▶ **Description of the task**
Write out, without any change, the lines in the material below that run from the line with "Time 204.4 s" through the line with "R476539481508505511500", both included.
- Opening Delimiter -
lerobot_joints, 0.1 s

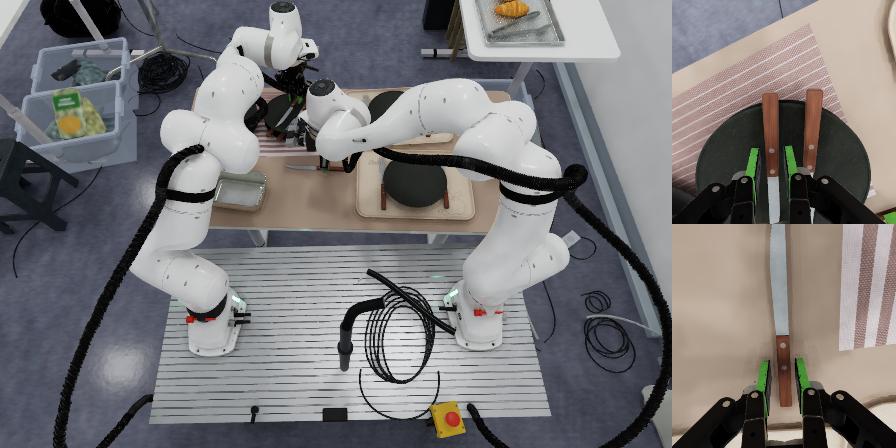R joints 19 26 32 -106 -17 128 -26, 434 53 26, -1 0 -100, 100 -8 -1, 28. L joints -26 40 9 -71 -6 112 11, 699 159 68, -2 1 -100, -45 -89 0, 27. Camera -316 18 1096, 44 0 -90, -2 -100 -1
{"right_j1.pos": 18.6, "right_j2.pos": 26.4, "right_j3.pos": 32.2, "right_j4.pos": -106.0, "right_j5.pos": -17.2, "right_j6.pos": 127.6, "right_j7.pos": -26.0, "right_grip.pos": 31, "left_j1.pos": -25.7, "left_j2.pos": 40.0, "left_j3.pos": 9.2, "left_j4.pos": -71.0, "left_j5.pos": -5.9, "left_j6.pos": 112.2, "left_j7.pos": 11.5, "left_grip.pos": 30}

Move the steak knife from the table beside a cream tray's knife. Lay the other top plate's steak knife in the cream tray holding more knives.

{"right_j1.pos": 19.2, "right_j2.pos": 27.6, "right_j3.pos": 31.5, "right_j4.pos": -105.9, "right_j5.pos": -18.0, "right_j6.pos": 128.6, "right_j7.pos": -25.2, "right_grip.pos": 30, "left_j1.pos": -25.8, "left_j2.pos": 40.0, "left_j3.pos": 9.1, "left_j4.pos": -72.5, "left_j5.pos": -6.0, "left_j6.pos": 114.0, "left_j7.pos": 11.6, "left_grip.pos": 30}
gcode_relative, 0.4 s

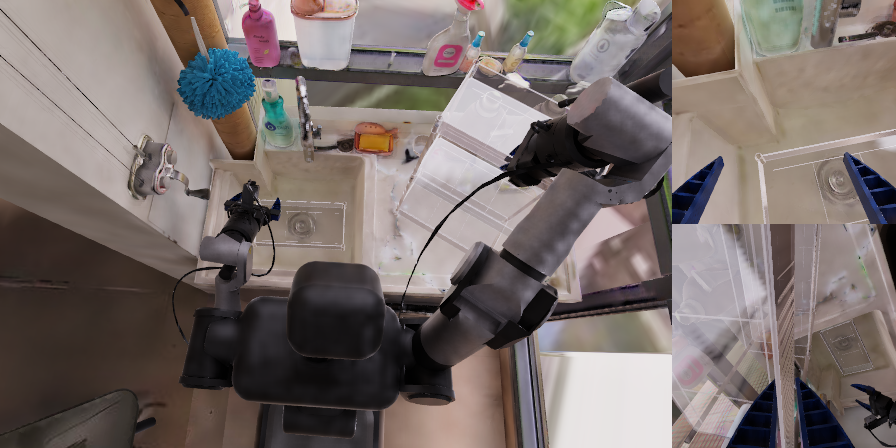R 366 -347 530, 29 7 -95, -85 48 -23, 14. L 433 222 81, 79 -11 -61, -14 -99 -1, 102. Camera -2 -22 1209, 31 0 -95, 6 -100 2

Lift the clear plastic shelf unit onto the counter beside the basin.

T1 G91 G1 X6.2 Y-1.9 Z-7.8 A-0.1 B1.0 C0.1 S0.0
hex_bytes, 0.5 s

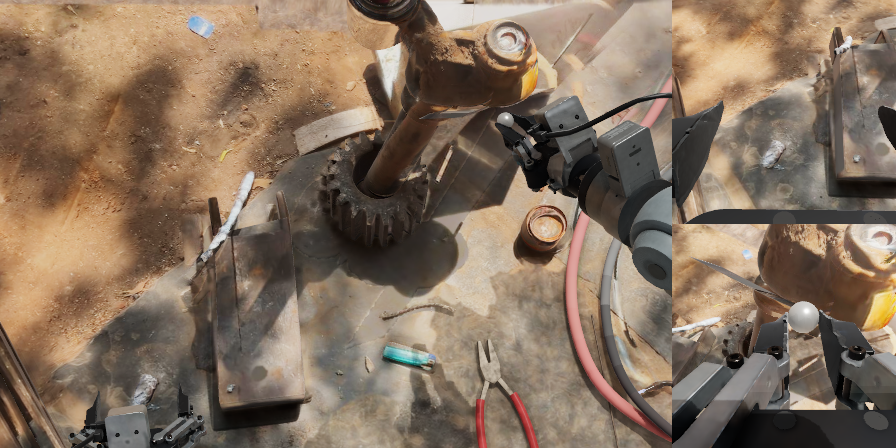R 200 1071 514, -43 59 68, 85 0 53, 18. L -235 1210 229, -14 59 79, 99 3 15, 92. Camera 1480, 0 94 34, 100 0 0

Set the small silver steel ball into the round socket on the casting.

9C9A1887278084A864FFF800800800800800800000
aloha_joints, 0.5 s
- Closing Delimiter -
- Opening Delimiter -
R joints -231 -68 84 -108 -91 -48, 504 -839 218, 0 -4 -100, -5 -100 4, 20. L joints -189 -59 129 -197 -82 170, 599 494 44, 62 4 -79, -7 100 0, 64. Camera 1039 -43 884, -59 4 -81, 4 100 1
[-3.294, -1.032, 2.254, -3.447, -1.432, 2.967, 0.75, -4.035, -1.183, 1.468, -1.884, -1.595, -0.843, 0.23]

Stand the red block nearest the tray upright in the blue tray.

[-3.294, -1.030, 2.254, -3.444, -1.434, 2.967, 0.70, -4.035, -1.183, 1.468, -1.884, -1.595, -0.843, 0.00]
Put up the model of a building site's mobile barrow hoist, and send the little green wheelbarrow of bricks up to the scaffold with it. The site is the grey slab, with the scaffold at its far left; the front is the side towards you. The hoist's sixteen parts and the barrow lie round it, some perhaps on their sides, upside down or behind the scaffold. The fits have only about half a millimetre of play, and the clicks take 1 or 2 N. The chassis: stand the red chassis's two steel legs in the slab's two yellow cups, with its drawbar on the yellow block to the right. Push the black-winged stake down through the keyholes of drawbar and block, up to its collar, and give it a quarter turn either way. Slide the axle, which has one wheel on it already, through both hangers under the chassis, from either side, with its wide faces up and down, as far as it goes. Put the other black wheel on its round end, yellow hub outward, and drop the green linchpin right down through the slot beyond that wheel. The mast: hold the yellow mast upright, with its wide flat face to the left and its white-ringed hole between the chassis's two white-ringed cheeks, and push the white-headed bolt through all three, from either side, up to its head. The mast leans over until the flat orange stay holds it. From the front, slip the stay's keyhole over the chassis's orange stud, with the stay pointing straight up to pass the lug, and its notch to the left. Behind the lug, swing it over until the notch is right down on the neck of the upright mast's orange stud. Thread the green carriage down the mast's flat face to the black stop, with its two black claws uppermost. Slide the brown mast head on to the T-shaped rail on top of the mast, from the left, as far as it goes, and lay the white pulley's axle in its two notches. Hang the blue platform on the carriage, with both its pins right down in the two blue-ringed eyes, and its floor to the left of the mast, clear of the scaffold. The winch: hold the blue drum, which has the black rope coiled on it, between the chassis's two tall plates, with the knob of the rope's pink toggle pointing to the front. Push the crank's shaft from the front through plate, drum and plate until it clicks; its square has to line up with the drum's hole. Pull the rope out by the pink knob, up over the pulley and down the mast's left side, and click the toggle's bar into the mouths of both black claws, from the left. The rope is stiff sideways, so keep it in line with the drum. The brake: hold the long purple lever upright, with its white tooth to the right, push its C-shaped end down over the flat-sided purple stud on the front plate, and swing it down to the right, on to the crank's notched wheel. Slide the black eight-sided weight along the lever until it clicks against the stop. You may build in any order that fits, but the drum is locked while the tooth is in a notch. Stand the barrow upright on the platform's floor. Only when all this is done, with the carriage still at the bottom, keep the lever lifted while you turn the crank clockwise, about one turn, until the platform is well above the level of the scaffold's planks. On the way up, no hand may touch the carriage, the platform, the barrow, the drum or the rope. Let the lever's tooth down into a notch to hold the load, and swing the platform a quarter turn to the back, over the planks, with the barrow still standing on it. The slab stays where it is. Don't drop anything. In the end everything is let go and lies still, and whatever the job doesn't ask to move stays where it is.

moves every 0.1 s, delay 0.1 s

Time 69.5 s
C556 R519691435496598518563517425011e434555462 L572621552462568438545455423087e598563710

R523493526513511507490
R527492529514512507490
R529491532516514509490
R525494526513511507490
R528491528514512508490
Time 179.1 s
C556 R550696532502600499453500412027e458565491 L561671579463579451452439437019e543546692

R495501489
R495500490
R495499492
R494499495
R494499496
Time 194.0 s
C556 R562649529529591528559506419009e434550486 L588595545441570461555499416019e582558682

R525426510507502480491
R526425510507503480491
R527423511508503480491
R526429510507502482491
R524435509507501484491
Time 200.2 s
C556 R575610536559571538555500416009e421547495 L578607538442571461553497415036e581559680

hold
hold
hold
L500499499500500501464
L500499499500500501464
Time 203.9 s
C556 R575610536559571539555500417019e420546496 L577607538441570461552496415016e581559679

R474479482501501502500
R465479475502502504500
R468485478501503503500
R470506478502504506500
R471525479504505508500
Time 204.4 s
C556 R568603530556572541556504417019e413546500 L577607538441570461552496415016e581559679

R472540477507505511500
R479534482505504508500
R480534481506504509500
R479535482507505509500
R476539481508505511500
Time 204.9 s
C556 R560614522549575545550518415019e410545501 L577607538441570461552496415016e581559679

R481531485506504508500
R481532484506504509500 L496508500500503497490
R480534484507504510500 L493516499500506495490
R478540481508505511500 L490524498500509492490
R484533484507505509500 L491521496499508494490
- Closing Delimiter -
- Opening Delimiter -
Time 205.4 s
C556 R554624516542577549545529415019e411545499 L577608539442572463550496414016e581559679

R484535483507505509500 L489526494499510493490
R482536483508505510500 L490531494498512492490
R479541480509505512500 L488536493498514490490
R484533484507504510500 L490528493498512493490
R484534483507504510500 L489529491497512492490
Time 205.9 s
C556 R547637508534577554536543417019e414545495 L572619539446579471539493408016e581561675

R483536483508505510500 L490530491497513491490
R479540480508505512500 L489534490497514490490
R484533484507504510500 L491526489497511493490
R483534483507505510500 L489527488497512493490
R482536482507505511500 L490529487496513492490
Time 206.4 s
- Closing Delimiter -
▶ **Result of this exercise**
Time 204.4 s
C556 R568603530556572541556504417019e413546500 L577607538441570461552496415016e581559679

R472540477507505511500
R479534482505504508500
R480534481506504509500
R479535482507505509500
R476539481508505511500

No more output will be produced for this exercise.